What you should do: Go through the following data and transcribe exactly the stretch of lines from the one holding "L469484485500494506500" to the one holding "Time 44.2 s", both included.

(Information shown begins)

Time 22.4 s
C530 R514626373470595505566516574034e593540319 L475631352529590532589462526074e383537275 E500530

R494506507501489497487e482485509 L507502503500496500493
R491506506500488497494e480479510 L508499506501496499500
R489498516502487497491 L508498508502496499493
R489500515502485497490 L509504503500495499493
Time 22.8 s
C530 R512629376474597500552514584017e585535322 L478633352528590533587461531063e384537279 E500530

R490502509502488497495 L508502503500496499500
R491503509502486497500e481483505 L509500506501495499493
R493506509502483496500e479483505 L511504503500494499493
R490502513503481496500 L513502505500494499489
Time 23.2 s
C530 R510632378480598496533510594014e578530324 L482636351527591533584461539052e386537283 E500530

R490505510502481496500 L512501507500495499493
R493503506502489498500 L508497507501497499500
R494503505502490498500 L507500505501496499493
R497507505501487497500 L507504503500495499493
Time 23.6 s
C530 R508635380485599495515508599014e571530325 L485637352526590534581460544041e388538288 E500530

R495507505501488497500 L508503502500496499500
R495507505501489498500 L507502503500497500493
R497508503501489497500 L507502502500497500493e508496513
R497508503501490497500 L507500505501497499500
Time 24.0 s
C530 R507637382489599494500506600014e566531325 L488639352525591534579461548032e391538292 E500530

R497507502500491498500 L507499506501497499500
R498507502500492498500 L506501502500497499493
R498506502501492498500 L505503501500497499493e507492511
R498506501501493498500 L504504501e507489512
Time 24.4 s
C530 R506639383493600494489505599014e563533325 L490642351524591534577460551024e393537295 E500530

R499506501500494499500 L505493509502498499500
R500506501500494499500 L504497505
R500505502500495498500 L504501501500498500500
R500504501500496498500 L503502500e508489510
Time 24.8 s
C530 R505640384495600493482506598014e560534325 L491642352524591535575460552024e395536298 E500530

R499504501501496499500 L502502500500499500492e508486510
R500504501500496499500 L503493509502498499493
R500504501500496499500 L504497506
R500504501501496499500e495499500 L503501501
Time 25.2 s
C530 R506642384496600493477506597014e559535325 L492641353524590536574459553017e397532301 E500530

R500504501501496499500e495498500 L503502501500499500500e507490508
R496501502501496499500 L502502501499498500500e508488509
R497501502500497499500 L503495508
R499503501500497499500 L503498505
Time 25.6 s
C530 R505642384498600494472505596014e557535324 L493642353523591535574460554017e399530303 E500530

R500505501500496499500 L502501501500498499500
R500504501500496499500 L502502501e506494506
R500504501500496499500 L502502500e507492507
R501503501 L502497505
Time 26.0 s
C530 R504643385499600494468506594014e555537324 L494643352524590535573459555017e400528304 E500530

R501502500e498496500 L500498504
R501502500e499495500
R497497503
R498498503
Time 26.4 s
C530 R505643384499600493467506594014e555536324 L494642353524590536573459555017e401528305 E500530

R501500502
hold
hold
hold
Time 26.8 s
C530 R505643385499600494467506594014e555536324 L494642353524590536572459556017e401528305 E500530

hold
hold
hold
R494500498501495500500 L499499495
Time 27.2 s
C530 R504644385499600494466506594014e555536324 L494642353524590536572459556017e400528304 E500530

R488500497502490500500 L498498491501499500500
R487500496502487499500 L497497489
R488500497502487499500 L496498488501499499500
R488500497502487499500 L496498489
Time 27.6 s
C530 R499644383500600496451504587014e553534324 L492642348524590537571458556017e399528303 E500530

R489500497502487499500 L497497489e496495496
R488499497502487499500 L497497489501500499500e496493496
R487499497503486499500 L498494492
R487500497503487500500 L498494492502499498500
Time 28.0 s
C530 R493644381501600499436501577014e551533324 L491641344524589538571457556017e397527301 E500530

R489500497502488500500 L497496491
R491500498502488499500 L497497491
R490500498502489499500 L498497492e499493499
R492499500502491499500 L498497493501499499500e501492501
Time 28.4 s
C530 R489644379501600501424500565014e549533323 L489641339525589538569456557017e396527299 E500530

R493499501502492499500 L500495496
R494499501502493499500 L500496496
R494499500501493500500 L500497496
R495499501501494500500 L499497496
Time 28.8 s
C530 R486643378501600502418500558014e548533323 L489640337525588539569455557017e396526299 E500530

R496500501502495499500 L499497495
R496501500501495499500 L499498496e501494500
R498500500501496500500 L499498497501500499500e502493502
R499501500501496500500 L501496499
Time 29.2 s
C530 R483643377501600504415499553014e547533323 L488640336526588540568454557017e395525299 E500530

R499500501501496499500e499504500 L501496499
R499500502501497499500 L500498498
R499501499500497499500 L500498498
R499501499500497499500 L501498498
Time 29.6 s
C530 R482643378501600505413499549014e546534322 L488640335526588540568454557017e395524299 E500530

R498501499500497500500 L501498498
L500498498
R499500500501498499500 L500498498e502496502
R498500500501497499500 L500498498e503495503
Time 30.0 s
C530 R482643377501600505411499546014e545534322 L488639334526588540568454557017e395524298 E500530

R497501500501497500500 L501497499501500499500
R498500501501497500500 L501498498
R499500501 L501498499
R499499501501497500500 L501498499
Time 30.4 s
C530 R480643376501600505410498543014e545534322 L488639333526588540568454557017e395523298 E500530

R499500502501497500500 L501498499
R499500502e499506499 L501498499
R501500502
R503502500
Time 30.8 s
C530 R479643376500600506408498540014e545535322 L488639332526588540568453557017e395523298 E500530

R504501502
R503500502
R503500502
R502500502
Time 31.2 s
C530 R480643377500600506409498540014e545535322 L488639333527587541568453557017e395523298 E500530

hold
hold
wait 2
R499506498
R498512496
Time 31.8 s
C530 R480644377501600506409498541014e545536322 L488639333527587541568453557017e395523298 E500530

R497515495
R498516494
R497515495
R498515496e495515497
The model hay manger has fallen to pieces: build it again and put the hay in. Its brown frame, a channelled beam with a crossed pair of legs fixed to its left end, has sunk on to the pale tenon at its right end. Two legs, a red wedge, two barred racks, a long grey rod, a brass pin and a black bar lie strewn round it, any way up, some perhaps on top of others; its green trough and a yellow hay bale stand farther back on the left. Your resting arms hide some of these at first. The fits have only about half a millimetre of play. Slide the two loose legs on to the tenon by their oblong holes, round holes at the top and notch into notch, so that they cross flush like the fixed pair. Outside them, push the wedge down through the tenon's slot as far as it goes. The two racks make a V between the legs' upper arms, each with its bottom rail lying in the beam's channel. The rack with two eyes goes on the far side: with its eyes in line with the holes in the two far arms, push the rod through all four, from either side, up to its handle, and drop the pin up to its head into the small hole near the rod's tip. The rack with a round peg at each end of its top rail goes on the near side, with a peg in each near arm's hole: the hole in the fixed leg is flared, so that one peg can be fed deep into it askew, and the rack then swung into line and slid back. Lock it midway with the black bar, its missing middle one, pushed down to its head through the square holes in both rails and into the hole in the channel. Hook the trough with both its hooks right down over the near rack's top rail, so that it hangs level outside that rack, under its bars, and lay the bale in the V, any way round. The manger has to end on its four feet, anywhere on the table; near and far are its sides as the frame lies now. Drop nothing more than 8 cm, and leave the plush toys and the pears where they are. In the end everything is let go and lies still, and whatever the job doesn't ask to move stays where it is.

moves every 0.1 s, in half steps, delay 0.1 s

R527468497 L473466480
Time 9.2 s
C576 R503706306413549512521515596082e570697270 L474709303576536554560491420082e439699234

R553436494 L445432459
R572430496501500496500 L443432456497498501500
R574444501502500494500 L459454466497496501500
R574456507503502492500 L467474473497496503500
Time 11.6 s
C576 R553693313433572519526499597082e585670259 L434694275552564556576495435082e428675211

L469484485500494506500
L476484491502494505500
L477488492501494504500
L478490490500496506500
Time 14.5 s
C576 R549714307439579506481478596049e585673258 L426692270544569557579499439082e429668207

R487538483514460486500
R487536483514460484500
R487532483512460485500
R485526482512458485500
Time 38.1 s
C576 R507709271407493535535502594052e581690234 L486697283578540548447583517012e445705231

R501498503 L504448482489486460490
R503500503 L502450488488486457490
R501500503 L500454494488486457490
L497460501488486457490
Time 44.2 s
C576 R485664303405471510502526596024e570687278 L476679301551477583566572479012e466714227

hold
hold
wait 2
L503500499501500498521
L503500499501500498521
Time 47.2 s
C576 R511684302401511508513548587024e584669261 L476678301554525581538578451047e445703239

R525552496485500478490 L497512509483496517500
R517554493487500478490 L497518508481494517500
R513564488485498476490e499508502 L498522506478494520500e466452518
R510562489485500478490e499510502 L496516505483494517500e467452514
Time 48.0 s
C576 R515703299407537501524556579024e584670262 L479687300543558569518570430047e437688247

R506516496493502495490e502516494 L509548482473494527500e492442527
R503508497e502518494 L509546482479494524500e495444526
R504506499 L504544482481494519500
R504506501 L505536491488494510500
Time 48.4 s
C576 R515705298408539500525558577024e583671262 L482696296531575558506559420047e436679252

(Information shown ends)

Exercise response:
L469484485500494506500
L476484491502494505500
L477488492501494504500
L478490490500496506500
Time 14.5 s
C576 R549714307439579506481478596049e585673258 L426692270544569557579499439082e429668207

R487538483514460486500
R487536483514460484500
R487532483512460485500
R485526482512458485500
Time 38.1 s
C576 R507709271407493535535502594052e581690234 L486697283578540548447583517012e445705231

R501498503 L504448482489486460490
R503500503 L502450488488486457490
R501500503 L500454494488486457490
L497460501488486457490
Time 44.2 s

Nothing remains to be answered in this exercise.